La fin de l'homme rouge

La fin de l'homme rouge

Svetlana Alexievitch / Babel Actes Sud / 12.00 €

Armée d’un magnétophone et d’un stylo, Svetlana Alexievitch, avec une attention et une fidélité uniques, s’acharne à garder vivante la mémoire de cette tragédie qu’a été l’URSS, à raconter la petite histoire d’une grande utopie. Le communisme avait un projet insensé : transformer l’homme «ancien», le vieil Adam en un homme nouveau : « l’homo-sovieticus ». Il a fallu 70 ans. C’est lui qu’elle a étudié depuis son premier livre, publié en 1985, cet homme rouge condamné à disparaître avec l’implosion de l’Union soviétique qui ne fut suivie d’aucun procès de Nuremberg malgré les millions de morts du régime.
Dans ce magnifique requiem, l’auteur de « La Supplication »  fait résonner les voix de centaines de témoins brisés. Des humiliés et des offensés, des gens bien, d’autres moins bien, des mères déportées avec leurs enfants, des staliniens impénitents malgré le Goulag...   L’auteur pose des questions non sur le socialisme, mais sur l’amour, la jalousie, l’enfance, la vieillesse. Sur les milliers de détails d’une vie disparue.
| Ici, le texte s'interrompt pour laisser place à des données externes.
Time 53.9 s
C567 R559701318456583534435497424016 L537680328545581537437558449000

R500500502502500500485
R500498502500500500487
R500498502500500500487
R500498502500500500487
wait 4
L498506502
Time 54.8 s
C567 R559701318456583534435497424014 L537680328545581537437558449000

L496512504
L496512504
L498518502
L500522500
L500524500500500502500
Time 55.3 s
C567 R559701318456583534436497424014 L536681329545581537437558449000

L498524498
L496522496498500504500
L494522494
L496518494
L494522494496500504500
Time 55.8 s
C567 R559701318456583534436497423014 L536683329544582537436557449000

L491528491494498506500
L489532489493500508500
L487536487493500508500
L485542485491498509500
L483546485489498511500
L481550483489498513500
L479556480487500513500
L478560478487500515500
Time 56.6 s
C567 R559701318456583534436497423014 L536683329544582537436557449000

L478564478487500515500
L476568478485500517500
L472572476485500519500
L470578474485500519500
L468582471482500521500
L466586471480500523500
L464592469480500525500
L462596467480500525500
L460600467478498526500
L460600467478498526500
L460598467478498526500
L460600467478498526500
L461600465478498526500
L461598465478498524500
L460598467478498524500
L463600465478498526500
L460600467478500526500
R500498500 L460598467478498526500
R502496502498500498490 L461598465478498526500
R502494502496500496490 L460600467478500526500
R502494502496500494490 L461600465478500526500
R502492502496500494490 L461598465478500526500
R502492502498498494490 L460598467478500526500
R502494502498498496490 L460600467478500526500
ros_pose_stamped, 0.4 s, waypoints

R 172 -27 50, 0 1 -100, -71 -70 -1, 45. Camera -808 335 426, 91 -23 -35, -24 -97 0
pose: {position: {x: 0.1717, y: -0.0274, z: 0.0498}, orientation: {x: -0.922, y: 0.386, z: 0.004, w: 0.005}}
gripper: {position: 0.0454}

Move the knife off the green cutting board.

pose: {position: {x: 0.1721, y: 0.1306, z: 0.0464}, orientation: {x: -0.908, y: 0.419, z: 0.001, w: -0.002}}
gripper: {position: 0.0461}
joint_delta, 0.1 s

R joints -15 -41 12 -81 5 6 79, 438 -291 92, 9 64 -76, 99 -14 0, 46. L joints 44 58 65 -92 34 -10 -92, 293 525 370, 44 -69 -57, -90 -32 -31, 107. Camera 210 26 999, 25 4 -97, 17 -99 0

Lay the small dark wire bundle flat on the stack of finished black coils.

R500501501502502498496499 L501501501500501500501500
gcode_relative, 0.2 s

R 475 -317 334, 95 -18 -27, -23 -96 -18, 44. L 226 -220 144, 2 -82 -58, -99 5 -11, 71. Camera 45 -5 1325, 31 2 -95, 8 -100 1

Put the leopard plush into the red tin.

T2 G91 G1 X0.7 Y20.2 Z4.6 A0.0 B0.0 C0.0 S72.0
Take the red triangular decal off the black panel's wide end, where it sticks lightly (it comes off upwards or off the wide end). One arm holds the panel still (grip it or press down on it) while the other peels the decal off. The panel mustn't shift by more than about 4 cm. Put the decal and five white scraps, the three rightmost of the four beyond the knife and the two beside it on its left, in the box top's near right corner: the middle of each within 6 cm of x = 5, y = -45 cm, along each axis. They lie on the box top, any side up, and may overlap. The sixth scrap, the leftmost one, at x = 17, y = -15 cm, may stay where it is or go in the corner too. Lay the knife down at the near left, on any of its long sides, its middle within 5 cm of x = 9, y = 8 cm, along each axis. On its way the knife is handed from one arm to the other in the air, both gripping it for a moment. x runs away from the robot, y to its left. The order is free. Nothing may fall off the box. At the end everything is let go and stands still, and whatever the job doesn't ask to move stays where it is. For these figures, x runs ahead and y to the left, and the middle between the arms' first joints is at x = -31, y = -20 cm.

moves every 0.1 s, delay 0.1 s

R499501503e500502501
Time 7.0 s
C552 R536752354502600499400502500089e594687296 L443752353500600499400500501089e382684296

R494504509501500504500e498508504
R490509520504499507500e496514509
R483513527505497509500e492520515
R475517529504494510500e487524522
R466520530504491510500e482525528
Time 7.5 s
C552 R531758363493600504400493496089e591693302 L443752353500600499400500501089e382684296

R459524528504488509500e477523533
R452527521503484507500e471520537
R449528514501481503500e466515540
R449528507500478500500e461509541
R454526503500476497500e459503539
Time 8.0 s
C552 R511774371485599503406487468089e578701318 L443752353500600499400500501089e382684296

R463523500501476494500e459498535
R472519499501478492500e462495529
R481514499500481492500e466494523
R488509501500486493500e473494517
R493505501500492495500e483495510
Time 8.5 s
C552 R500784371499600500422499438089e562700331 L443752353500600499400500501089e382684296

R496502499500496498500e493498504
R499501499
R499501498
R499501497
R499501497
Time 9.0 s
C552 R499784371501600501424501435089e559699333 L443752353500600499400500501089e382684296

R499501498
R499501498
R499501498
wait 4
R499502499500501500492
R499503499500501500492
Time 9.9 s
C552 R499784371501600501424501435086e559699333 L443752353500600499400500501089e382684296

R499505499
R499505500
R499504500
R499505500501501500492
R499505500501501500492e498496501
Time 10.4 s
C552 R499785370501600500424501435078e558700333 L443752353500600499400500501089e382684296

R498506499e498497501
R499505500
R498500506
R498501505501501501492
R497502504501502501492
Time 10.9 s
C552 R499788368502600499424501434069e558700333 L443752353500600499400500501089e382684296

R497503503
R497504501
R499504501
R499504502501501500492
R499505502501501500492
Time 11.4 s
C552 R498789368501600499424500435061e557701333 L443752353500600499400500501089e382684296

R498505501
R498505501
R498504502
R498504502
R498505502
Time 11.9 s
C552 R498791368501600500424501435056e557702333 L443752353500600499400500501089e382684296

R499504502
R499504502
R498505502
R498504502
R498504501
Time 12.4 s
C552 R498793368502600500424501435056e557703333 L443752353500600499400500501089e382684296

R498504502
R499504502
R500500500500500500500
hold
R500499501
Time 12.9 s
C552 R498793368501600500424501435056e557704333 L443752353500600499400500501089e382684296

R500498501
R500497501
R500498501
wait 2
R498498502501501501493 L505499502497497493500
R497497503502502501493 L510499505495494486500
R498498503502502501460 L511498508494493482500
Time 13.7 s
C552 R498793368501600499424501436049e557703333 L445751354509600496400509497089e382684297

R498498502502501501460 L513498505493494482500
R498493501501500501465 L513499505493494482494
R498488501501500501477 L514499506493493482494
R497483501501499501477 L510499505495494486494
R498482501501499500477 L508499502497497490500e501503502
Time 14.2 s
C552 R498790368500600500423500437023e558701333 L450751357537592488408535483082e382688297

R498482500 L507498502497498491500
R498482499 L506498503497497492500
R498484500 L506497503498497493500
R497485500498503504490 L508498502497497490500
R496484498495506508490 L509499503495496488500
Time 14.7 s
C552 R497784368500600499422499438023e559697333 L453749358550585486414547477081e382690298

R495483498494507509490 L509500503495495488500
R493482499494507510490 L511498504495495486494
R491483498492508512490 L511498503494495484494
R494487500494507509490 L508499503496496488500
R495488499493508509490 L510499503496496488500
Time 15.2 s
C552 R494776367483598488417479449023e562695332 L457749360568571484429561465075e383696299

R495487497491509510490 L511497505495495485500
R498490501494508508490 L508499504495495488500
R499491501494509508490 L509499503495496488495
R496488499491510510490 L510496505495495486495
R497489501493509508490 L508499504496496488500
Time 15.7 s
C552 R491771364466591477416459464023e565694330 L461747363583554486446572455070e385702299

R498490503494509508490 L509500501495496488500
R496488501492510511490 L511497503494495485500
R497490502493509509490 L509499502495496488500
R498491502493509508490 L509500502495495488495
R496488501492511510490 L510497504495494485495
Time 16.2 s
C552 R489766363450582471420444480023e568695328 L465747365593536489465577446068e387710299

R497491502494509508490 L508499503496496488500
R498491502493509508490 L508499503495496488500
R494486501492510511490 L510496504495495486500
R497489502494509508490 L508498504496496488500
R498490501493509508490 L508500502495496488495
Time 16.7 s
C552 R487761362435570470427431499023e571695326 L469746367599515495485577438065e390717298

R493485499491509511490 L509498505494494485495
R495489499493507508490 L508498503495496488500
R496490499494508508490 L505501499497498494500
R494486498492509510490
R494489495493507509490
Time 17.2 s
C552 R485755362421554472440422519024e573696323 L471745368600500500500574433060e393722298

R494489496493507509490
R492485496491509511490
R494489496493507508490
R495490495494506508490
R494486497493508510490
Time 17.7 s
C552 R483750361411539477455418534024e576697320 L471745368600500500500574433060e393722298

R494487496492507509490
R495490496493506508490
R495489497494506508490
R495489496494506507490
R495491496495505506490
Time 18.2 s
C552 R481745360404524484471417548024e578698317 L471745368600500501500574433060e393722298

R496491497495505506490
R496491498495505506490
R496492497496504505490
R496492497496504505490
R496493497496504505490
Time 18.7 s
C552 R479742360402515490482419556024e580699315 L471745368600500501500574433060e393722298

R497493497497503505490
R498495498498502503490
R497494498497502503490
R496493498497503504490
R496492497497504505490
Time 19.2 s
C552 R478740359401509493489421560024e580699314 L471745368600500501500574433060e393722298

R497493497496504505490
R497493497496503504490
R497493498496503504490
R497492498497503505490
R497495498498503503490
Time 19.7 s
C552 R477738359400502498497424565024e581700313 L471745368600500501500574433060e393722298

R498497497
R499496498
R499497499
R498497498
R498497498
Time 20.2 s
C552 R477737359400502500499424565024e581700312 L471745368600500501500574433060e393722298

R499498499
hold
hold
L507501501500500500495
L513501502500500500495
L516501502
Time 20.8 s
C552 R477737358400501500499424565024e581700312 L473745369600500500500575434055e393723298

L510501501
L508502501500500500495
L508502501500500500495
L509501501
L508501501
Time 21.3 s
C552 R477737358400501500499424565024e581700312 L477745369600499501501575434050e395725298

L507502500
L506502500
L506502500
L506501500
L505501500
En 1990, les témoins sont  encore sous le coup de la pérestroïka et de la dissolution du parti par Eltsine en 1991, et ceux des jeunes dans les années 2000, 2010, qui ont 10 à 20 ans de recul.  D’un côté le choc, de l’autre le vide... L’histoire ne s’intéresse qu’aux faits, les émotions, elles, restent toujours en marge. Ce n’est pas l’usage de les laisser entrer dans l’histoire.  Alexievitch déclare elle-même « Je regarde le monde avec les yeux d’une littéraire et non d’une historienne.” C’est pour cela que je mets ce livre dans la rentrée littéraire !  Pourquoi un tel malheur ? Le malheur russe ? Impossible de se départir de cette impression que ce pays a été “l’enfer d’une autre planète”.